8bit-threshold-computer / docs /float-pipeline.md
CharlesCNorton
eval_all: hash-keyed result cache (--cache-dir, --no-cache); README: bit-ordering scope rules; docs/ISA.md: opcode reference and end-to-end tutorial; docs/float-pipeline.md: composition gap notes
597e7c2
# IEEE-754 add: composing the stages
The threshold network ships separate `float16.unpack`, `float16.add`, `float16.normalize`, and `float16.pack` (and the `float32.*` siblings). Each is an independent threshold-logic subcircuit with its own external ports.

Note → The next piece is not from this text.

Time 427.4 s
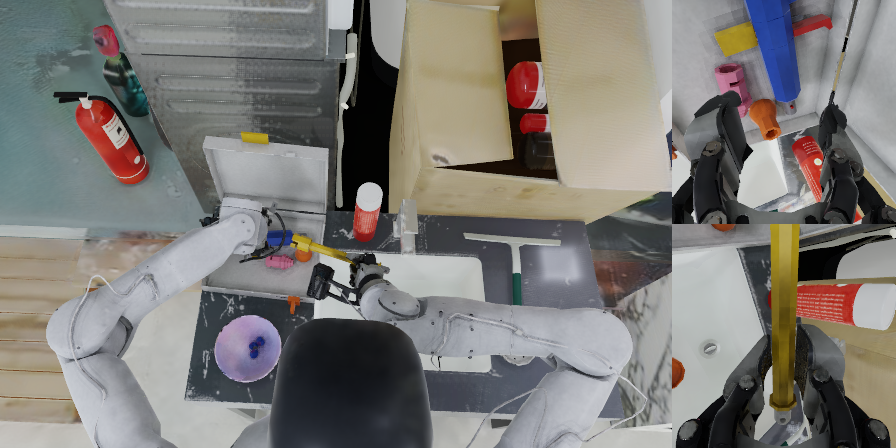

## What you actually get from each stage
| Stage | Inputs | Outputs |
|---|---|---|
| `float16.unpack` | 1 generic input bit | 16 `bit0..bit15` outputs (sign / exp / mantissa fields) |
| `float16.add` | 5 `exp_a` + 5 `exp_b` + 5 generic input bits = 15 inputs | 499 outputs covering align, exp_diff, mant_add, mant_sub, mant_select, sign_xor stages |
| `float16.normalize` | 2 generic input bits | 356 outputs covering exp_adj and mantissa-shift stages |
| `float16.pack` | 1 generic input bit | 16 `bit0..bit15` outputs (assembled IEEE-754 word) |
Use `python -m safetensors2verilog ... --circuit float16.<stage> --inspect` to print the live contract for any stage from the variant you're using.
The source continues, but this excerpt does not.